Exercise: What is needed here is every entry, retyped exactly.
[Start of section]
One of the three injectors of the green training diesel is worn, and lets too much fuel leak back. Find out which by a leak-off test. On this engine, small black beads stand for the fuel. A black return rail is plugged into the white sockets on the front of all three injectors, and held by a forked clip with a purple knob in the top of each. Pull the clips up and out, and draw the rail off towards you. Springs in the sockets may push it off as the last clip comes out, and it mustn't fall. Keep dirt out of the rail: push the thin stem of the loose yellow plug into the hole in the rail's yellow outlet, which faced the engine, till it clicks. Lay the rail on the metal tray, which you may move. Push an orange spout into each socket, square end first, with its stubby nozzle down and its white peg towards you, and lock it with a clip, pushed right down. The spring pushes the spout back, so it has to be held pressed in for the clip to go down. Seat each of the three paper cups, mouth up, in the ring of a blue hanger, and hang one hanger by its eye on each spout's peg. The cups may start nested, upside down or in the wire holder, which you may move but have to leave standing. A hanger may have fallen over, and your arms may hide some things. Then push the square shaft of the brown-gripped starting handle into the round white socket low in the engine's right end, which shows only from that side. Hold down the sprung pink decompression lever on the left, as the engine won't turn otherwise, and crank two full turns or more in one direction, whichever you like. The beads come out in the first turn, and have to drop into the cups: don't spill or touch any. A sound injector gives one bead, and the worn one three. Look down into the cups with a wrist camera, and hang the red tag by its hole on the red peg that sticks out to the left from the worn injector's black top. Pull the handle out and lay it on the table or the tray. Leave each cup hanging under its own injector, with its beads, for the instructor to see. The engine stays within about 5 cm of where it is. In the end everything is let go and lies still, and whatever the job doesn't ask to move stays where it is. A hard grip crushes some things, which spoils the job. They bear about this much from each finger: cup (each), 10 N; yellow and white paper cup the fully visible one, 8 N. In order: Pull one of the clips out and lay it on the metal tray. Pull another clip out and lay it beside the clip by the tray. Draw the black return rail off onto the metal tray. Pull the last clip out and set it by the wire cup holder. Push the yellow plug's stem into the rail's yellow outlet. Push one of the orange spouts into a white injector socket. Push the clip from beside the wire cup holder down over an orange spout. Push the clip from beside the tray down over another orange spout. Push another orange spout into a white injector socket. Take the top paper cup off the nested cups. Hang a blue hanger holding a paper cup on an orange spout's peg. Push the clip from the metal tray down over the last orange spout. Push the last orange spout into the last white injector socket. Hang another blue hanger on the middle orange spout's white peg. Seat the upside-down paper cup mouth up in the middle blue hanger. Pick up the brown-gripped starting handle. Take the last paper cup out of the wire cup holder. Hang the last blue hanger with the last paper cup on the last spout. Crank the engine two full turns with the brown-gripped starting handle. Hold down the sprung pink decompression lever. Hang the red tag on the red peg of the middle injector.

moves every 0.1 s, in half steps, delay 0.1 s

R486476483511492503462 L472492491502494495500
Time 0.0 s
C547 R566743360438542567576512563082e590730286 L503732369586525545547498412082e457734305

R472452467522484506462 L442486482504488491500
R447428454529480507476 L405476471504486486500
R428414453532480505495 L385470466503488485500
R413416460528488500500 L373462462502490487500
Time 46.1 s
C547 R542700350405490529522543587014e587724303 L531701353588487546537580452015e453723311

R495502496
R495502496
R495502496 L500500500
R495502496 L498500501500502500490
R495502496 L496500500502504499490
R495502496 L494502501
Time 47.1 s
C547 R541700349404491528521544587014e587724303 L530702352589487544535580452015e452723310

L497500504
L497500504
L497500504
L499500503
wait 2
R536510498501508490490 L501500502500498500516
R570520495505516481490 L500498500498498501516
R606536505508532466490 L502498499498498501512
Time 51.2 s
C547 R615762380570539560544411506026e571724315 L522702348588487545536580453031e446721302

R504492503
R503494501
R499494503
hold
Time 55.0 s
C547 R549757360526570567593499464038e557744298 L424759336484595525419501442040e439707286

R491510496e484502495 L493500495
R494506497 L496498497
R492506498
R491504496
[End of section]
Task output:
One of the three injectors of the green training diesel is worn, and lets too much fuel leak back. Find out which by a leak-off test. On this engine, small black beads stand for the fuel. A black return rail is plugged into the white sockets on the front of all three injectors, and held by a forked clip with a purple knob in the top of each. Pull the clips up and out, and draw the rail off towards you. Springs in the sockets may push it off as the last clip comes out, and it mustn't fall. Keep dirt out of the rail: push the thin stem of the loose yellow plug into the hole in the rail's yellow outlet, which faced the engine, till it clicks. Lay the rail on the metal tray, which you may move. Push an orange spout into each socket, square end first, with its stubby nozzle down and its white peg towards you, and lock it with a clip, pushed right down. The spring pushes the spout back, so it has to be held pressed in for the clip to go down. Seat each of the three paper cups, mouth up, in the ring of a blue hanger, and hang one hanger by its eye on each spout's peg. The cups may start nested, upside down or in the wire holder, which you may move but have to leave standing. A hanger may have fallen over, and your arms may hide some things. Then push the square shaft of the brown-gripped starting handle into the round white socket low in the engine's right end, which shows only from that side. Hold down the sprung pink decompression lever on the left, as the engine won't turn otherwise, and crank two full turns or more in one direction, whichever you like. The beads come out in the first turn, and have to drop into the cups: don't spill or touch any. A sound injector gives one bead, and the worn one three. Look down into the cups with a wrist camera, and hang the red tag by its hole on the red peg that sticks out to the left from the worn injector's black top. Pull the handle out and lay it on the table or the tray. Leave each cup hanging under its own injector, with its beads, for the instructor to see. The engine stays within about 5 cm of where it is. In the end everything is let go and lies still, and whatever the job doesn't ask to move stays where it is. A hard grip crushes some things, which spoils the job. They bear about this much from each finger: cup (each), 10 N; yellow and white paper cup the fully visible one, 8 N. In order: Pull one of the clips out and lay it on the metal tray. Pull another clip out and lay it beside the clip by the tray. Draw the black return rail off onto the metal tray. Pull the last clip out and set it by the wire cup holder. Push the yellow plug's stem into the rail's yellow outlet. Push one of the orange spouts into a white injector socket. Push the clip from beside the wire cup holder down over an orange spout. Push the clip from beside the tray down over another orange spout. Push another orange spout into a white injector socket. Take the top paper cup off the nested cups. Hang a blue hanger holding a paper cup on an orange spout's peg. Push the clip from the metal tray down over the last orange spout. Push the last orange spout into the last white injector socket. Hang another blue hanger on the middle orange spout's white peg. Seat the upside-down paper cup mouth up in the middle blue hanger. Pick up the brown-gripped starting handle. Take the last paper cup out of the wire cup holder. Hang the last blue hanger with the last paper cup on the last spout. Crank the engine two full turns with the brown-gripped starting handle. Hold down the sprung pink decompression lever. Hang the red tag on the red peg of the middle injector.

moves every 0.1 s, in half steps, delay 0.1 s

R486476483511492503462 L472492491502494495500
Time 0.0 s
C547 R566743360438542567576512563082e590730286 L503732369586525545547498412082e457734305

R472452467522484506462 L442486482504488491500
R447428454529480507476 L405476471504486486500
R428414453532480505495 L385470466503488485500
R413416460528488500500 L373462462502490487500
Time 46.1 s
C547 R542700350405490529522543587014e587724303 L531701353588487546537580452015e453723311

R495502496
R495502496
R495502496 L500500500
R495502496 L498500501500502500490
R495502496 L496500500502504499490
R495502496 L494502501
Time 47.1 s
C547 R541700349404491528521544587014e587724303 L530702352589487544535580452015e452723310

L497500504
L497500504
L497500504
L499500503
wait 2
R536510498501508490490 L501500502500498500516
R570520495505516481490 L500498500498498501516
R606536505508532466490 L502498499498498501512
Time 51.2 s
C547 R615762380570539560544411506026e571724315 L522702348588487545536580453031e446721302

R504492503
R503494501
R499494503
hold
Time 55.0 s
C547 R549757360526570567593499464038e557744298 L424759336484595525419501442040e439707286

R491510496e484502495 L493500495
R494506497 L496498497
R492506498
R491504496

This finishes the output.